Now that we know how to run a compute shader, all that's left is knowing how to write one. For this, I use rust-gpu. Diving right in, here's an example shader:

    target_arch = "spirv",

extern crate spirv_std;

use spirv_std::glam::UVec3;

#[spirv(compute(threads(8, 1, 1)))]
pub fn main_cs(
    gid: UVec3,
    #[spirv(storage_buffer, descriptor_set = 0, binding = 0)]
    buffer: &mut [u32],
) {
    buffer[gid.x as usize] = 1;

At the beginning, we have some magical incantations probably copied from the rust-gpu repository. I think they allow the #[spirv] attribute to work in the main_cs function's arguments. Then, we import UVec3 from glam, a maths library which comes with spirv_std. This type is effectively (u32, u32, u32) and it is the type of the gid argument, which is the same as gl_GlobalInvocationID.
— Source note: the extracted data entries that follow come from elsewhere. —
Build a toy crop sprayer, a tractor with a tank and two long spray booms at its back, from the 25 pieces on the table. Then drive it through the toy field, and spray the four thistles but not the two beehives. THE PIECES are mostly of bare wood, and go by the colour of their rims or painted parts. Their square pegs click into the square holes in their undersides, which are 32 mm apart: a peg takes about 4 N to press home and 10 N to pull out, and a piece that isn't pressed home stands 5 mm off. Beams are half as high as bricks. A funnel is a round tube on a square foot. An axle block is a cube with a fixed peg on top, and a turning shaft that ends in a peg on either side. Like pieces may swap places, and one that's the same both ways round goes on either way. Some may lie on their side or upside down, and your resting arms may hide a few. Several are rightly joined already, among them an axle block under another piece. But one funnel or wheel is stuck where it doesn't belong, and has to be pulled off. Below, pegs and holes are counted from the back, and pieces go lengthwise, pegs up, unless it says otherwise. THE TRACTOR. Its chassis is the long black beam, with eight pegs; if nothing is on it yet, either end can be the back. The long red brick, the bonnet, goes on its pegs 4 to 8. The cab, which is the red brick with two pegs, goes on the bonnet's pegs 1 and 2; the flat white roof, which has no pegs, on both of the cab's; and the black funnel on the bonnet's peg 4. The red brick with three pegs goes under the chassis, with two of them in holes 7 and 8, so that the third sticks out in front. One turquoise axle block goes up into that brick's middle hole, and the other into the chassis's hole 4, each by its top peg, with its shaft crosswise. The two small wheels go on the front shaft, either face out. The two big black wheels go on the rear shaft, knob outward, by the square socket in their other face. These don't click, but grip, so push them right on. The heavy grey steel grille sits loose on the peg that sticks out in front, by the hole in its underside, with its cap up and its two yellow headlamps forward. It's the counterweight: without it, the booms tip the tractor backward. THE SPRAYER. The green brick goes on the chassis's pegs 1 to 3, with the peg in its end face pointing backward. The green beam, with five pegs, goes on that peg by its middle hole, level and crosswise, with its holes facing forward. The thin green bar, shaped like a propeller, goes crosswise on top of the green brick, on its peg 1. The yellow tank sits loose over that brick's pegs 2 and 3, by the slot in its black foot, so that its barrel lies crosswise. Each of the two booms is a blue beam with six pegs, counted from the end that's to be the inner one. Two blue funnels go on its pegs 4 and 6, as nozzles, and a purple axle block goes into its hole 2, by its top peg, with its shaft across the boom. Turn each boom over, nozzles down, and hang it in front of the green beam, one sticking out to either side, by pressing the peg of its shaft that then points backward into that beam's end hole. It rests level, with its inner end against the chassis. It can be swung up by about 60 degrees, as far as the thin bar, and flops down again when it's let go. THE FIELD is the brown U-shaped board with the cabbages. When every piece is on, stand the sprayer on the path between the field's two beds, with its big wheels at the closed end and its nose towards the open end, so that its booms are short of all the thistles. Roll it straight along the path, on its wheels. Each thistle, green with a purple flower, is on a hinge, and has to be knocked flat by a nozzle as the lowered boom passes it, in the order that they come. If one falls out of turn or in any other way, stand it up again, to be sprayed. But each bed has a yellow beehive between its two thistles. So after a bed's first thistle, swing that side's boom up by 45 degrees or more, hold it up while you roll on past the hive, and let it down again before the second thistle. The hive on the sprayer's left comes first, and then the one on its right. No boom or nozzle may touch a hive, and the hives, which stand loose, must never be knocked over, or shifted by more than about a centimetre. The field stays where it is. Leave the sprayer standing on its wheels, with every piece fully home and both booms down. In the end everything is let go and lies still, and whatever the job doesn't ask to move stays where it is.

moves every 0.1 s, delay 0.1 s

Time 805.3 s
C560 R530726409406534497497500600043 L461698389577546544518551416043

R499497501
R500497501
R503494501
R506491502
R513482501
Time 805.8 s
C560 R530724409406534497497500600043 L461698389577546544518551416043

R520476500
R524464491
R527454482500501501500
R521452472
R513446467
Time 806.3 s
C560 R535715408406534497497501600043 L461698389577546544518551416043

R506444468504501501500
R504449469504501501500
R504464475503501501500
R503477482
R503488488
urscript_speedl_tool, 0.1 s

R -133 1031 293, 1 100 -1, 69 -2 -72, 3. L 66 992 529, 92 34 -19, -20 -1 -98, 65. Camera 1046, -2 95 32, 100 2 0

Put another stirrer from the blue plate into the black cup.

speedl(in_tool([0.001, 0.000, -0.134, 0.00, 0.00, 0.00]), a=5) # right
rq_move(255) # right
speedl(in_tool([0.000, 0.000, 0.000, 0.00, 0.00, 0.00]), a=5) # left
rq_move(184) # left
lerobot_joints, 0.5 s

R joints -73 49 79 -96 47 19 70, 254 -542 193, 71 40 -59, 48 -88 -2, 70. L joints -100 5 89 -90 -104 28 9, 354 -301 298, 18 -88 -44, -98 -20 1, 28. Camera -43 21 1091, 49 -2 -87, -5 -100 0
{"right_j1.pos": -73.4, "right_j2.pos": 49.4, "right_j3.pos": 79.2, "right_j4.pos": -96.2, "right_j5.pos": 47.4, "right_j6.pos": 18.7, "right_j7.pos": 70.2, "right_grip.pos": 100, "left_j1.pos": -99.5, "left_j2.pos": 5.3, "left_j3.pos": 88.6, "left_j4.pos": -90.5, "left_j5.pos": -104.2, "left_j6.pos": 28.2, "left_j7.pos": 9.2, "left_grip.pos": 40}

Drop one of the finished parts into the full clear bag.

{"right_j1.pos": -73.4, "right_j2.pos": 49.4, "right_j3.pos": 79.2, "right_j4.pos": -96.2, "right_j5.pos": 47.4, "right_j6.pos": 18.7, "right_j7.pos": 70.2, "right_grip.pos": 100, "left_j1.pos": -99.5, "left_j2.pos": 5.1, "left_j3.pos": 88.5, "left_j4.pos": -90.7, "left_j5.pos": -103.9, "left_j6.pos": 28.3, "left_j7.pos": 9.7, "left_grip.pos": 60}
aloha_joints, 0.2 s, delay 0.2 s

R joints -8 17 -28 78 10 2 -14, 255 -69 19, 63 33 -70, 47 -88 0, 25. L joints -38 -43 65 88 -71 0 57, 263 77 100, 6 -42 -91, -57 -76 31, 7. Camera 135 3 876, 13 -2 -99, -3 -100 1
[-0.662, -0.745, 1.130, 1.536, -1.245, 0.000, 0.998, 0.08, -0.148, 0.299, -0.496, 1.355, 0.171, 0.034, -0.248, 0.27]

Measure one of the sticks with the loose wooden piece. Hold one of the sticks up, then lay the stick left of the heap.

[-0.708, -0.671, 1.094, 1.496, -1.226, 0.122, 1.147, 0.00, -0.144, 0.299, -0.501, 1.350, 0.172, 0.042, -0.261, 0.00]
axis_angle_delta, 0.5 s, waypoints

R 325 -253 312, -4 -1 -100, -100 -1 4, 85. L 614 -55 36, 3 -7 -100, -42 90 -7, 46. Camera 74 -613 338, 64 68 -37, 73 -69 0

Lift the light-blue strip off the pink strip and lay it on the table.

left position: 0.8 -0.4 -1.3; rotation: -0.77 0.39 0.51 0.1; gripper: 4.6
On the main function there is an attribute telling the compiler that this is the entry point of a compute shader whose work group size is (8, 1, 1), and in the arguments we see the global ID and a buffer of u32s, which is the first binding in descriptor set 0. I'm pretty sure "descriptor set" is the Vulkan term for bind group, which would make sense because it is possible to pass multiple bind groups to a shader.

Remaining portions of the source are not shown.